Even a broken clock is right twice a day.

Just because Hagel agrees with Obama on the war, that doesn't in any way, shape or form qualify him to be VP under a Democratic president.
There are FAR too many more qualified Democrats that actually support our platform, that would be a better choice than Chuck Hagel, and that includes Joe Lieberman. Yes, even Lieberman is more liberal than Chuck Hagel.

by skohayes 2008-07-13 05:06AM | 0 recs
Re: The Case for Chuck Hagel

Hey, I've got an idea. Why not pick Dick Cheney? He knows all the right people. Has lots of experience. Has an in with Halliburton and KBR. Gee, that makes a lot of sense.

by MS01 Indie 2008-07-13 07:29AM | 0 recs
There is no case for Hagel

in my mind.

I agree.....he is a conservative on social issues.  And for many of us SOCIAL ISSUES trump foreign policy.  
I understand for some here the "war" is THE issue and that Hillary's vote on the war powers issue is what turned you.  For many of us, the opposite is true.  Issues that affect us daily....feeding our children, having decent healthcare for those we care for (children and elderly parents); education and all the issues connected to the economy are the ones that need to be dealt with.

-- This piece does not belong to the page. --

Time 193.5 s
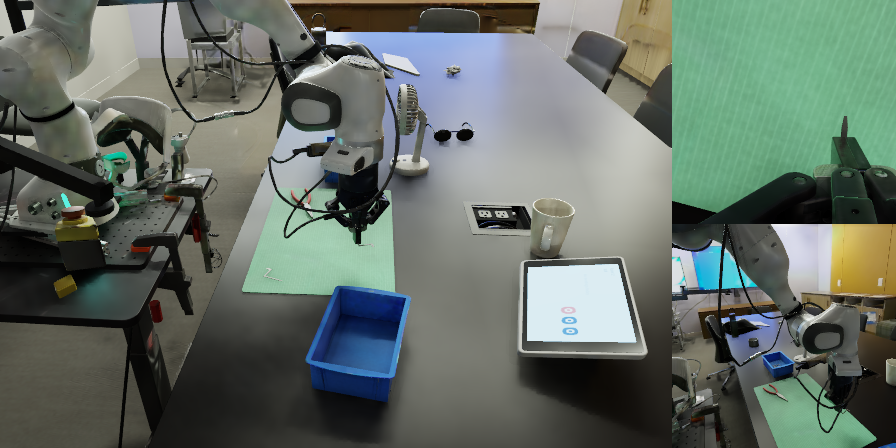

I was against the war, but the fact is that foreign policy, for me, has no absolutes, is more complicated for reasons that are obvious (cultural differences, religious influences etc).   For example, I think what happens in theocratic countries is despicable.   Women and children are often victimized in the most horrid, violent ways in countries that we are supposedly friendly with as well as with the so called "evil" countries of Bushco.  I admit I have issues with how we have to ignore the internal workings of other countries.  A part of me wonders why we think it is acceptable to "mind our own business" when despots kill and maim their own citizens.  At the same time, I know war is not the answer either.

But I am real clear on social issues.  Hagel and those like him will never be acceptable to me.  We may not be able to do much for some in foreign countries who live in despicable conditions.  But the policies of our own government SHOULD always be for the benefit and welfare of ALL citizens and no matter how you slice it, social conservatives are all about ignoring the poor, the homeless, those without trust fund DNA while rewarding those already with an advantage; as well social conservatives are about telling others how to behave when it comes to things like sexual preference, personal decisions about private life, and deciding for the rest of us what is good and what is evil.  Unacceptable.

by Jjc2008 2008-07-13 08:43AM | 0 recs
Re: The Case for Chuck Hagel

sorry, but no.  That would  be the deal breaker for me and I would assume millions of loyal democrats who do not want a republican on the ticket for the DEMOCRATIC party.  We just won't vote.

look, I know Obama "attracted" a lot of republicans who were pissed off at their own party, but there is no need to turn the democratic party into a republican party, which you would if a republican came in on OUR ticket.

there is no case to make Hagel VEEP, for crying out loud.

that is one heartbeat away from being president and that would mean Hagel would be prez - a REPUBLICAN president.

The War issue is only a small fraction compared to all of the other issues I have concerns with.  And Hagel doesn't address them

We already have our anti-war candidate and that is Obama.